Representatives of majority-Muslim countries and multi-national groups, including Sami Mohammad Al-Sulaiman from the League of Arab States and Nassima Baghli from the Organization of Islamic Cooperation, are also speaking. Closing remarks will come from a representative of the Palestinian Arabs, Ibrahim Khraishi. “The Secretary General will address them,” says the president of an international crisis management firm, Eve Epstein, “and that gives them legitimacy.”
Yet legitimacy is what the Jewish state has fought for since its founding. “The vote revealed that not much more than the required two-thirds favored partition,” reported a 1947 editorial in The New York Sun published a few days after the General Assembly voted for the partition into Jewish and Arab states in Resolution 181.
“Whether the Arab world leaders who angrily stalked from the Assembly chamber when the vote was announced can persuade their people that they have a grievance which only open warfare can settle,” the Sun wrote, “is something that only time can tell.”
“Open warfare” did ensue. Seven months later, the Palestinian Arabs attacked Israel, joined by the Arab states of Egypt, Syria Jordan, and Iraq. “The history is important,” says Mr. Neuer. “It reminds us of an essential fact that is often overlooked by some and distorted deliberately by others.”
Mr. Neuer points to the fact that many other peoples over the past century have had their land partitioned, yet, out of a deep desire for statehood, they compromised. “Palestinian nationalism,” meanwhile, “is defined by eliminating any form of Jewish sovereignty in the holy land,” he says. “Anything less than eliminating Israel is a failure for them. That’s the tragedy.”
On Monday, Mr. Dujarric failed to commend Israel while applauding Qatar, Egypt, and America for facilitating the release of Israeli and foreign hostages held by Hamas. “The dialogue that led to the agreement must continue,” Mr. Dujarric said in a statement, “resulting in a full humanitarian ceasefire, for the benefit of the people of Gaza, Israel, and the wider region.”
Mr. Guterres told reporters at the UN Monday that the initial four day Israel-Hamas truce, which had been extended by two days, is not long enough to meet the aid needs at Gaza. Yet, critics say a full ceasefire would effectively render Israel defenseless against Hamas’s plans for renewed aggression against the Jewish state.
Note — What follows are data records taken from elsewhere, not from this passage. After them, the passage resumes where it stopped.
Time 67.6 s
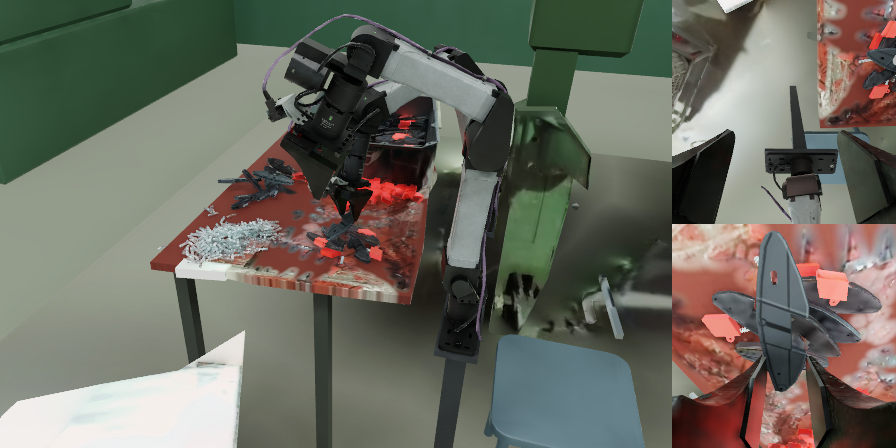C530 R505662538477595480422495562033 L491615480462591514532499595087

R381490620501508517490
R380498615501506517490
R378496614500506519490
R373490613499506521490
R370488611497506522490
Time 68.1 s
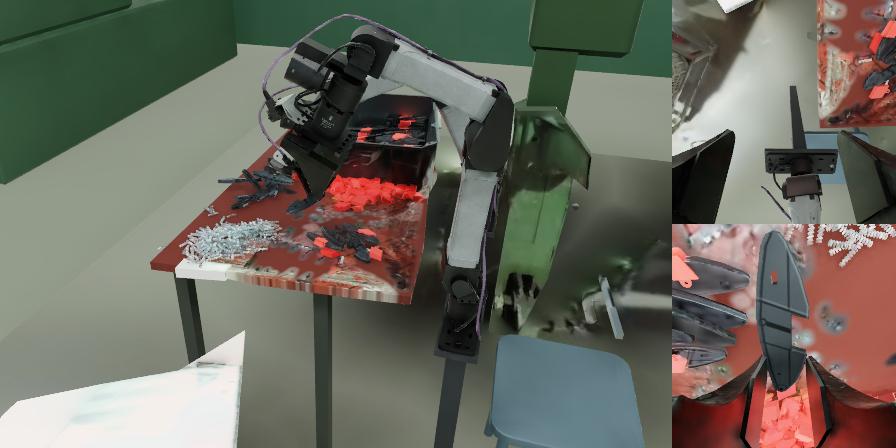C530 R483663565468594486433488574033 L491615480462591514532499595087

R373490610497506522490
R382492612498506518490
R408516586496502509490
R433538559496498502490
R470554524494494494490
Last month, Mr. Guterres described Hamas’s attacks on October 7 as “appalling” but said that they occurred in response to “56 years of suffocating occupation” experienced by the Palestinian Arabs.
These comments “constitute a justification for terrorism and murder,” Israel’s ambassador to the UN, Gilad Erdan, said in a statement calling on Mr. Guterres to resign immediately. “It’s sad that a person with such views is the head of an organization that arose after the Holocaust.”
“The Secretary General and other senior UN officials have spoken with a uniform message designed to contextualize the Hamas massacre, thus echoing the Palestinian narrative,” says Ms. Epstein, who previously worked in media relations for two-term United Nations Secretary-General Kofi Annan. “The UN traffics in hypocrisy.”
The offices of Mr. Seck, Mr. Al-Sulaiman, and Ms. Baghli did not immediately respond to the Sun’s requests for comment.